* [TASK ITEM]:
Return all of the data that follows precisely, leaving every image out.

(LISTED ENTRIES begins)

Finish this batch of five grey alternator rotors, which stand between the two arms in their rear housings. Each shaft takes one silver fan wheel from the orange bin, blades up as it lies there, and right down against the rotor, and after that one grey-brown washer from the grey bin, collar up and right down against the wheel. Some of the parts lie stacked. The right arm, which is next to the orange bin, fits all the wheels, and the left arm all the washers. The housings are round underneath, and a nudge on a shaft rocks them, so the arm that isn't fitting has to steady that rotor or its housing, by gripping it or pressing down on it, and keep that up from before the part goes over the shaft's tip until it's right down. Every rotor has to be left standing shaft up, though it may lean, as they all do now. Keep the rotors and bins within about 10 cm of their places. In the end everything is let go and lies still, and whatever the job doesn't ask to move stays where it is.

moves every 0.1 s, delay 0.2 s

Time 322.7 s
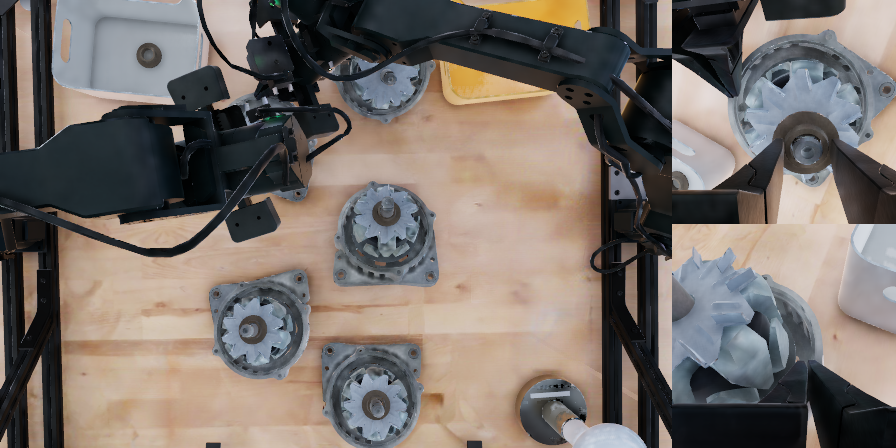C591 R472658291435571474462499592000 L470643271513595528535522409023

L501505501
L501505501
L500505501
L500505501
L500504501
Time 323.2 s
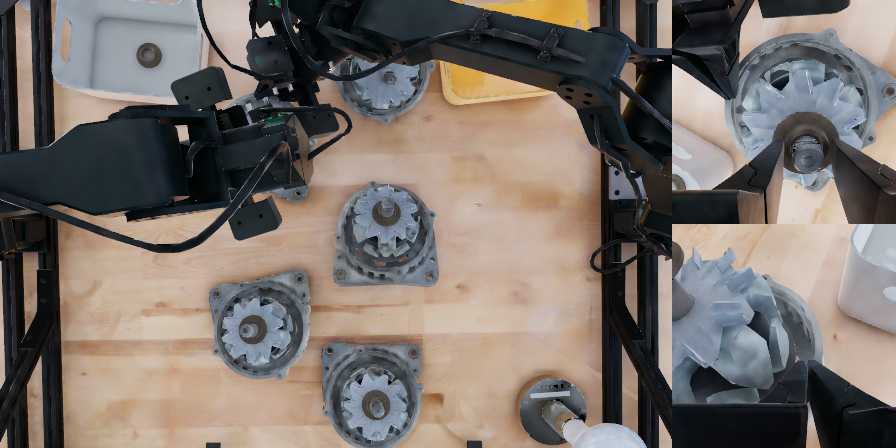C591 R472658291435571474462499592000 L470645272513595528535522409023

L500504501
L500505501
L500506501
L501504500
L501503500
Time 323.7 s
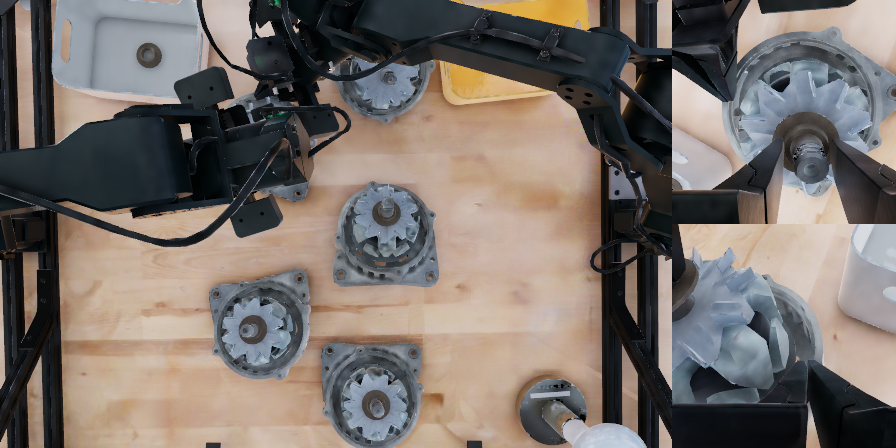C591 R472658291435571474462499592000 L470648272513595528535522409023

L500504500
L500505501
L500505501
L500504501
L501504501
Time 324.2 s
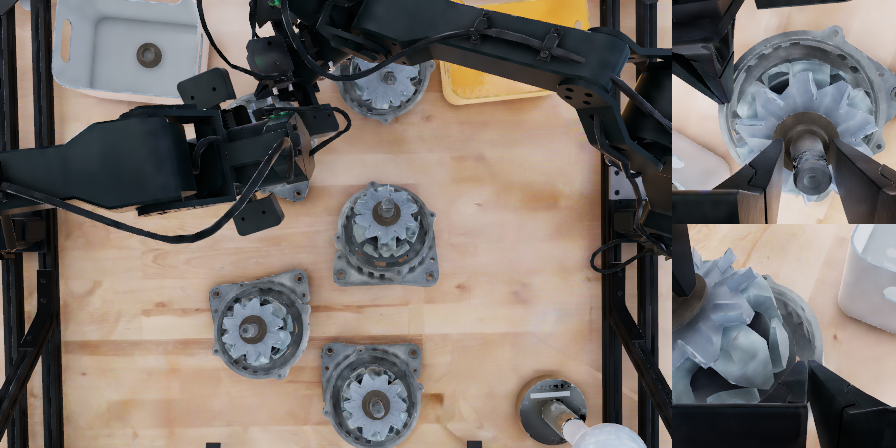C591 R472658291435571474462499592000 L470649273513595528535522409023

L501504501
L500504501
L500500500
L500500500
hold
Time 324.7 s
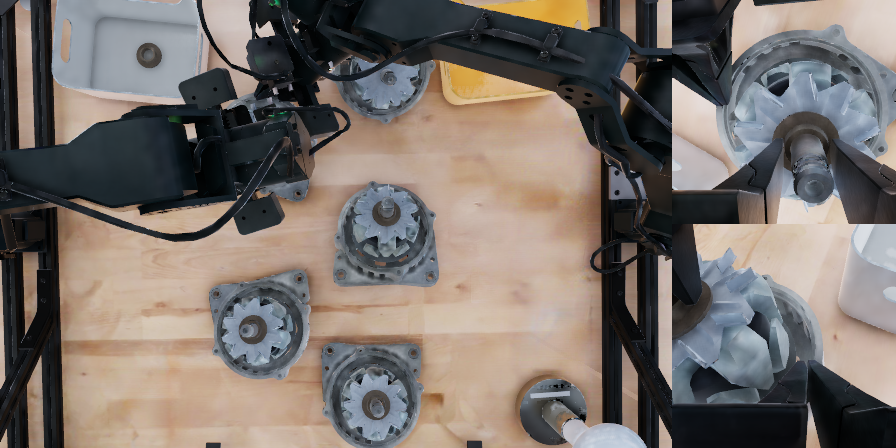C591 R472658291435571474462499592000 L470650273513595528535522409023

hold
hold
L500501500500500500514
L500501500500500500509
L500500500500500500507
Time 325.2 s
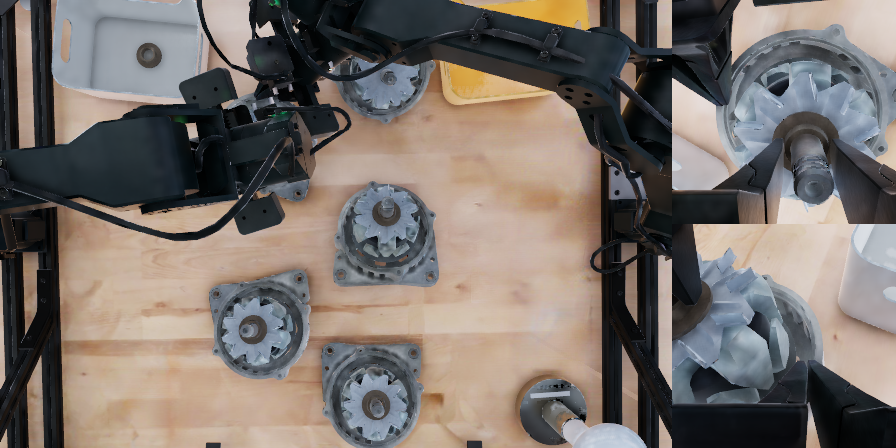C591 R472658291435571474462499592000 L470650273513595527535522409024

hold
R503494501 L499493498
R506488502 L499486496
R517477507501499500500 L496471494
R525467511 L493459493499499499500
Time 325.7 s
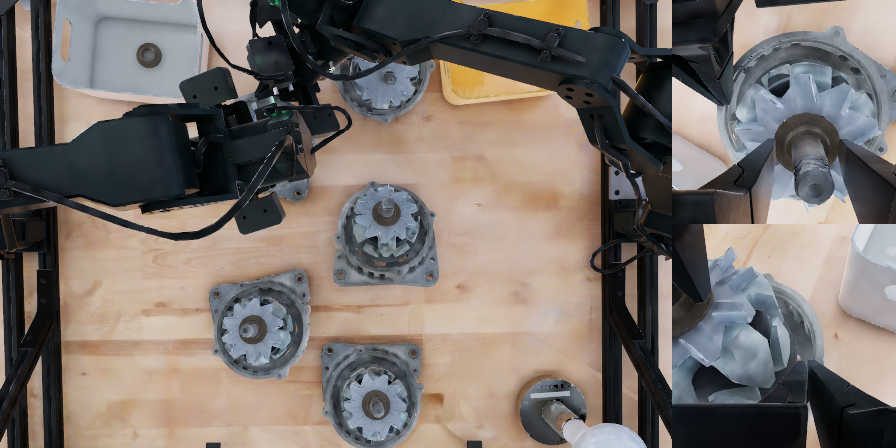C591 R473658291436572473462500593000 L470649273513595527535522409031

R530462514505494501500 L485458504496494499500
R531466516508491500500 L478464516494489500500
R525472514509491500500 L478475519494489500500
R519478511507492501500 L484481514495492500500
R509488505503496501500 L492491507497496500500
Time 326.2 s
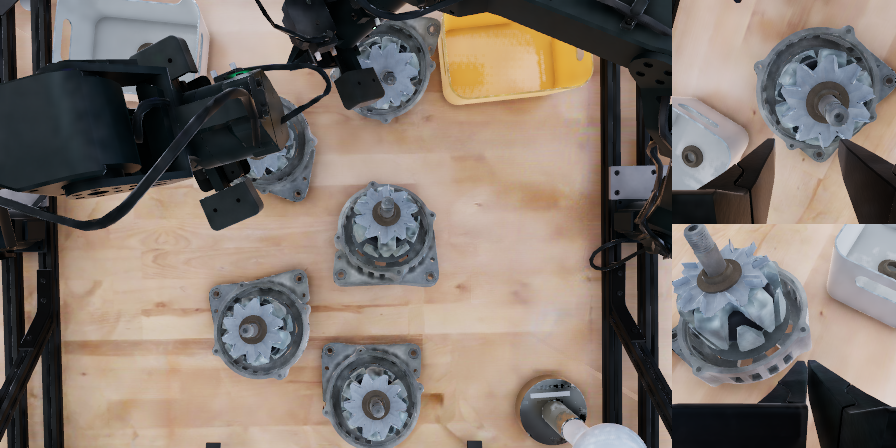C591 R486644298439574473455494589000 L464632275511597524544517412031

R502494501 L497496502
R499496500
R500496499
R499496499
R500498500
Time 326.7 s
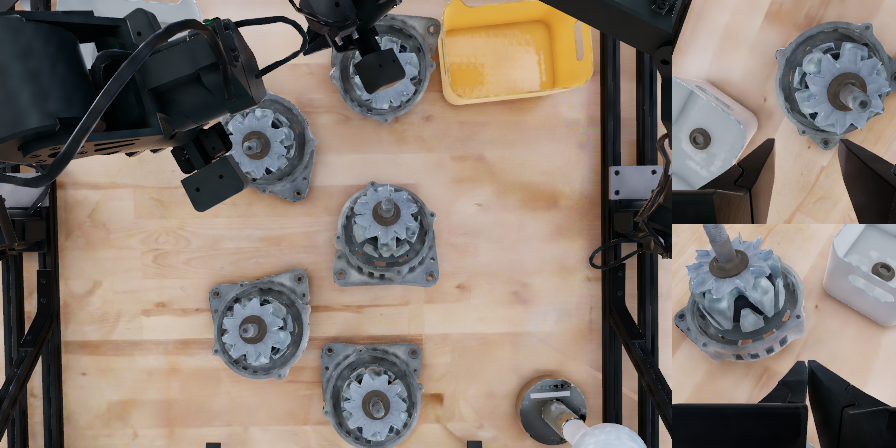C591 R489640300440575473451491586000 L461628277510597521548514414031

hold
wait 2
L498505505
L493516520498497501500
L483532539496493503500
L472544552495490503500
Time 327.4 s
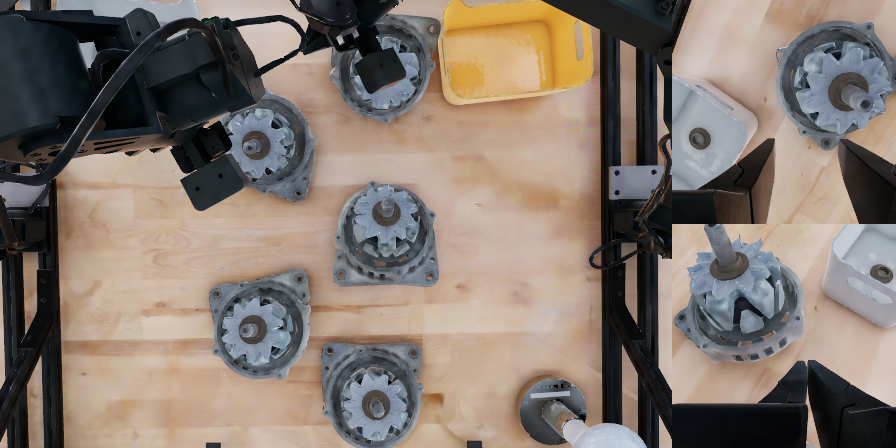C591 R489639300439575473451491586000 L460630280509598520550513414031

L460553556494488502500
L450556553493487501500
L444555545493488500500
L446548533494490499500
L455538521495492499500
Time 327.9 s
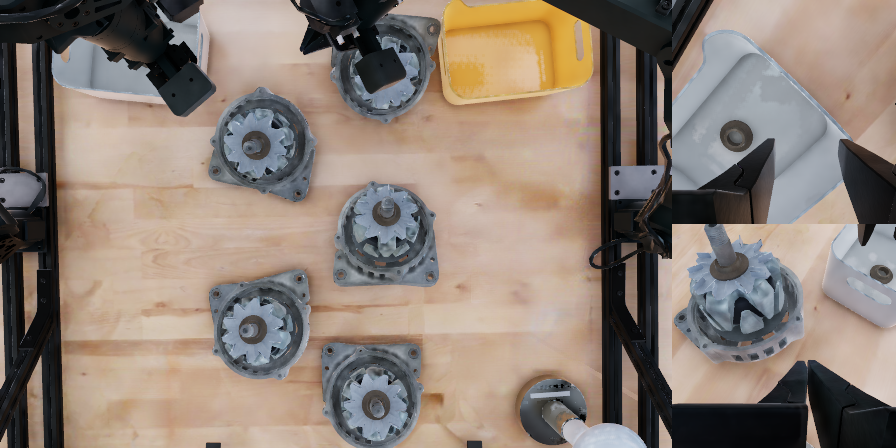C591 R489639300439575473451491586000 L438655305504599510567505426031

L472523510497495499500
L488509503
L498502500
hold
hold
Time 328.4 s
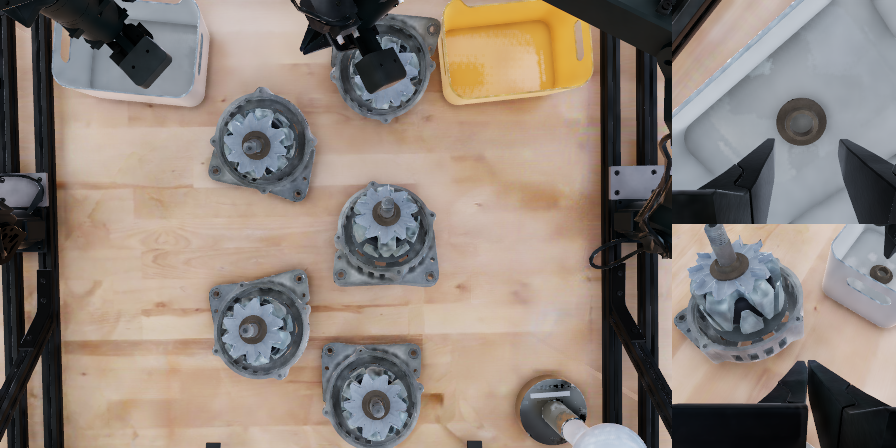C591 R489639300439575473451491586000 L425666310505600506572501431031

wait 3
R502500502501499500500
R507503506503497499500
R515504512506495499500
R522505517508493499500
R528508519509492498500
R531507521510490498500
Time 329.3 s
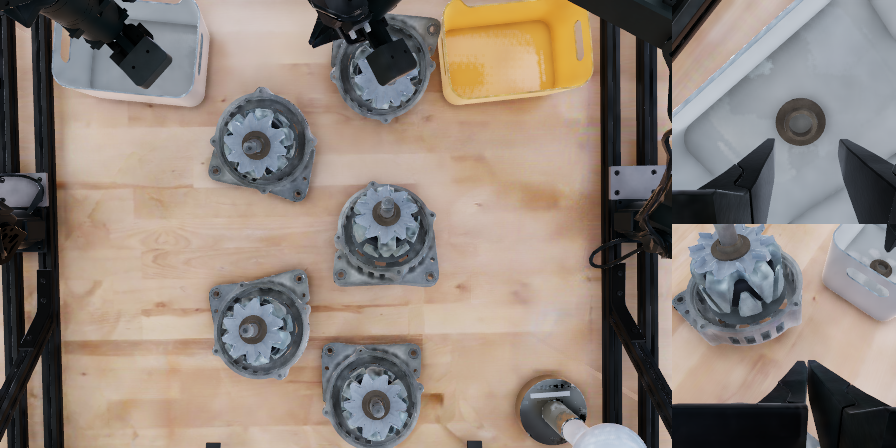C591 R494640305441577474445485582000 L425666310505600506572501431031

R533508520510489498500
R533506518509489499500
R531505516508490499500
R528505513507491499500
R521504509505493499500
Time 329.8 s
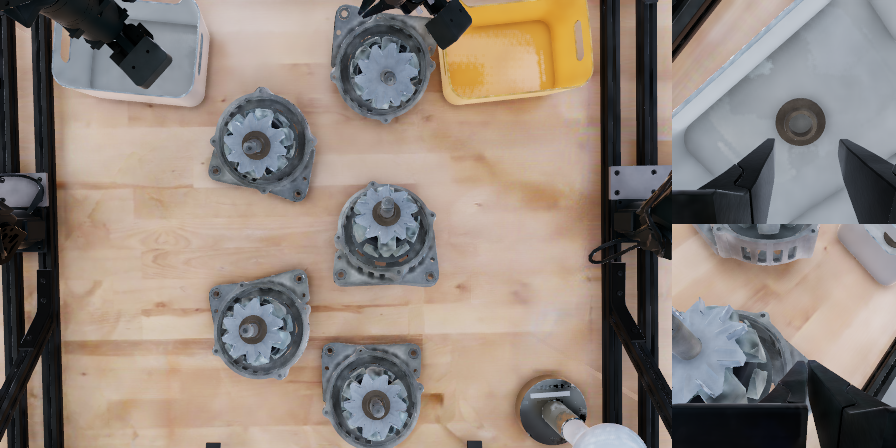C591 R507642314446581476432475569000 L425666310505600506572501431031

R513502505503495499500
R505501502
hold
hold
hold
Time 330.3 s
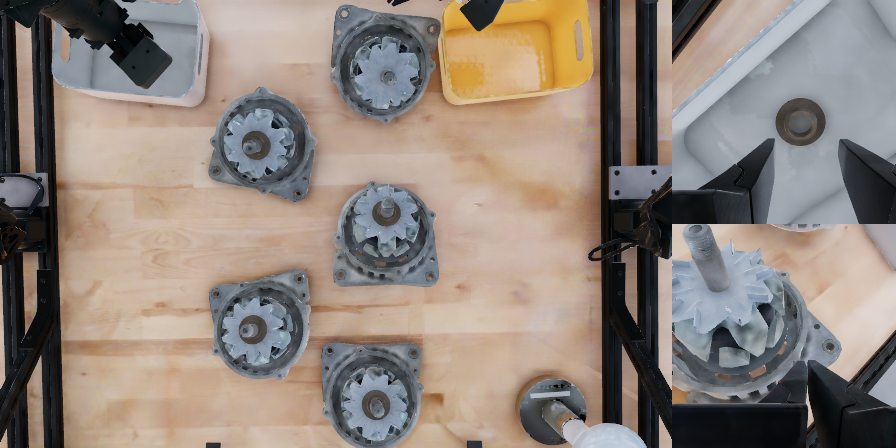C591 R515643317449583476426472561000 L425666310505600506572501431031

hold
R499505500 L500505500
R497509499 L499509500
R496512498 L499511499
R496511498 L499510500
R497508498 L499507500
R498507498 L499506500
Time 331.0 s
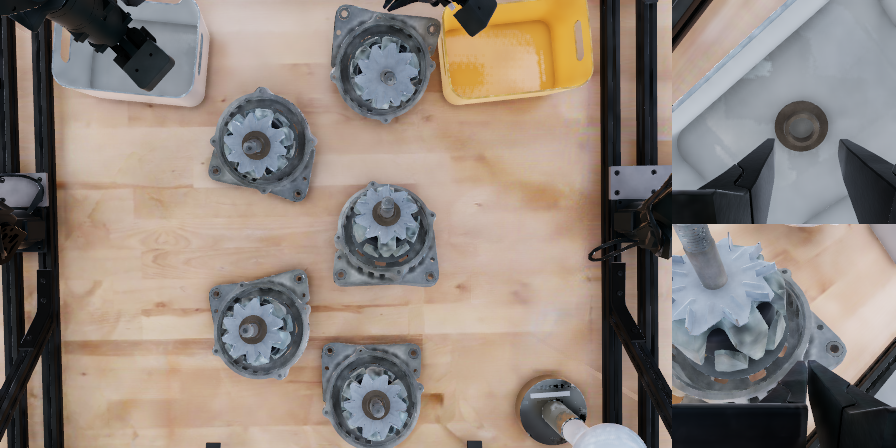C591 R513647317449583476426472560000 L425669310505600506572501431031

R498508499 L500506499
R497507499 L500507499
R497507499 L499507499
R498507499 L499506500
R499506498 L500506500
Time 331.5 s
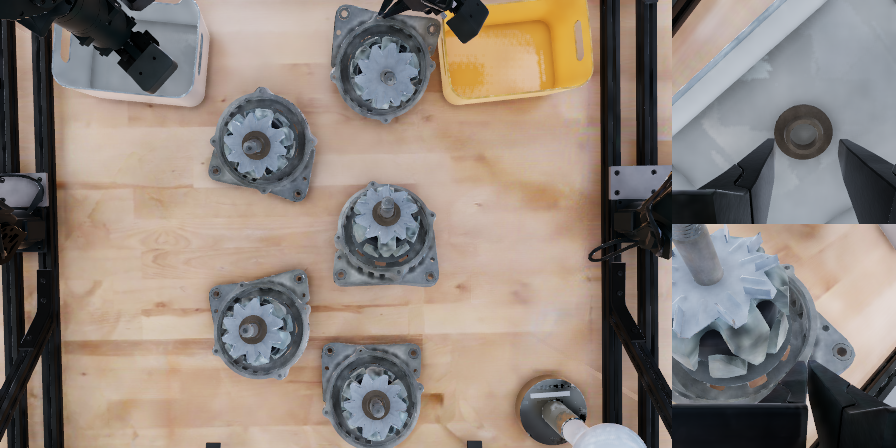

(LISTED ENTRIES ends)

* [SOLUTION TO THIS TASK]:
Finish this batch of five grey alternator rotors, which stand between the two arms in their rear housings. Each shaft takes one silver fan wheel from the orange bin, blades up as it lies there, and right down against the rotor, and after that one grey-brown washer from the grey bin, collar up and right down against the wheel. Some of the parts lie stacked. The right arm, which is next to the orange bin, fits all the wheels, and the left arm all the washers. The housings are round underneath, and a nudge on a shaft rocks them, so the arm that isn't fitting has to steady that rotor or its housing, by gripping it or pressing down on it, and keep that up from before the part goes over the shaft's tip until it's right down. Every rotor has to be left standing shaft up, though it may lean, as they all do now. Keep the rotors and bins within about 10 cm of their places. In the end everything is let go and lies still, and whatever the job doesn't ask to move stays where it is.

moves every 0.1 s, delay 0.2 s

Time 322.7 s
C591 R472658291435571474462499592000 L470643271513595528535522409023

L501505501
L501505501
L500505501
L500505501
L500504501
Time 323.2 s
C591 R472658291435571474462499592000 L470645272513595528535522409023

L500504501
L500505501
L500506501
L501504500
L501503500
Time 323.7 s
C591 R472658291435571474462499592000 L470648272513595528535522409023

L500504500
L500505501
L500505501
L500504501
L501504501
Time 324.2 s
C591 R472658291435571474462499592000 L470649273513595528535522409023

L501504501
L500504501
L500500500
L500500500
hold
Time 324.7 s
C591 R472658291435571474462499592000 L470650273513595528535522409023

hold
hold
L500501500500500500514
L500501500500500500509
L500500500500500500507
Time 325.2 s
C591 R472658291435571474462499592000 L470650273513595527535522409024

hold
R503494501 L499493498
R506488502 L499486496
R517477507501499500500 L496471494
R525467511 L493459493499499499500
Time 325.7 s
C591 R473658291436572473462500593000 L470649273513595527535522409031

R530462514505494501500 L485458504496494499500
R531466516508491500500 L478464516494489500500
R525472514509491500500 L478475519494489500500
R519478511507492501500 L484481514495492500500
R509488505503496501500 L492491507497496500500
Time 326.2 s
C591 R486644298439574473455494589000 L464632275511597524544517412031

R502494501 L497496502
R499496500
R500496499
R499496499
R500498500
Time 326.7 s
C591 R489640300440575473451491586000 L461628277510597521548514414031

hold
wait 2
L498505505
L493516520498497501500
L483532539496493503500
L472544552495490503500
Time 327.4 s
C591 R489639300439575473451491586000 L460630280509598520550513414031

L460553556494488502500
L450556553493487501500
L444555545493488500500
L446548533494490499500
L455538521495492499500
Time 327.9 s
C591 R489639300439575473451491586000 L438655305504599510567505426031

L472523510497495499500
L488509503
L498502500
hold
hold
Time 328.4 s
C591 R489639300439575473451491586000 L425666310505600506572501431031

wait 3
R502500502501499500500
R507503506503497499500
R515504512506495499500
R522505517508493499500
R528508519509492498500
R531507521510490498500
Time 329.3 s
C591 R494640305441577474445485582000 L425666310505600506572501431031

R533508520510489498500
R533506518509489499500
R531505516508490499500
R528505513507491499500
R521504509505493499500
Time 329.8 s
C591 R507642314446581476432475569000 L425666310505600506572501431031

R513502505503495499500
R505501502
hold
hold
hold
Time 330.3 s
C591 R515643317449583476426472561000 L425666310505600506572501431031

hold
R499505500 L500505500
R497509499 L499509500
R496512498 L499511499
R496511498 L499510500
R497508498 L499507500
R498507498 L499506500
Time 331.0 s
C591 R513647317449583476426472560000 L425669310505600506572501431031

R498508499 L500506499
R497507499 L500507499
R497507499 L499507499
R498507499 L499506500
R499506498 L500506500
Time 331.5 s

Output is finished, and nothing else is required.